The session was attended by Ben Carson, Trump's nominee to head the Department of Housing and Urban Development, his sole black Cabinet pick.
"Well, this is Black History Month, so this is our little breakfast, our little get-together," Trump said, seated beside Carson and Omarosa Manigault, a former "Apprentice" contestant and now an assistant to the President.
Prominent African-American leaders from groups like the NAACP or the National Urban League weren't in attendance. But Trump nonetheless hailed, in sometimes awkward terms, the black community.
"Frederick Douglass is an example of somebody who's done an amazing job and is being recognized more and more, I noticed," Trump said. "Harriett Tubman, Rosa Parks and millions more black Americans that made America what it is today. Big impact. I'm proud to honor this heritage and will be honoring it more and more."
Trump cited as a sign of progress the recent opening of the National Museum of African American History and Culture in Washington as well as the figures of history featured inside the structure.
One Democrat not in attendance, Congressional Black Caucus Chairman Cedric Richmond, D-Louisiana, downplayed the session as a political stunt.
"It's one thing to pose for a photo op and it's another to offer real solutions," he said. "The CBC has offered the President a number of solutions to address real problems. If he is serious about addressing issues in the African-American community and honoring Black History Month, he will start working with us to implement them."
But in the meeting, Trump's supporters praised the President for his moves on combating inner-city violence.
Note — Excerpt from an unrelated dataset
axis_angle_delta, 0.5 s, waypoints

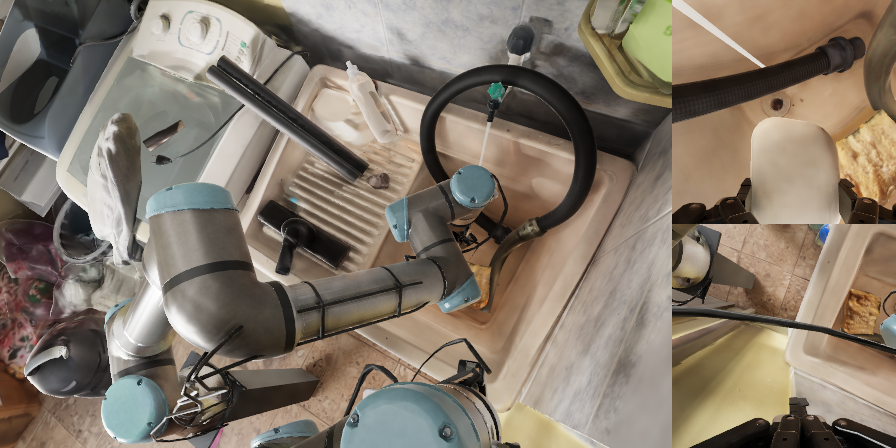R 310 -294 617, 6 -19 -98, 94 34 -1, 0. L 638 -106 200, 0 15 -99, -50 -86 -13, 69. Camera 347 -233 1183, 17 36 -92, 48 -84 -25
Darrell Scott, a pastor who campaigned for Trump, told the President Wednesday that because of his relationship with the administration and Omarosa, he's now set up a meeting with "top gang thugs" in Chicago to discuss gun violence and crime in the Windy City.
"I was recently contacted by some of the top gang thugs in Chicago for a sit-down. They reached out to me because they associated me with you. They respect you," Scott said as he introduced himself during a roundtable meeting that the President hosted at the White House for African-American leaders.
Trump agreed that this was a good step forward, nodding and adding that "Chicago is totally out of control."
Scott, who did not name the gangs, described them as "straight street guys" but ones who are committed to "lowering the body count," referencing the high murder rate in the city.
The President has focused several tweets and public statements about violence in Chicago, tweeting a week ago that if the "carnage" in Chicago didn't end, he would "send in the feds."
Trump reiterated at Wednesday's meeting that he's willing to get involved to stop the violence.
"What's happening in Chicago should not be happening in this country," he said.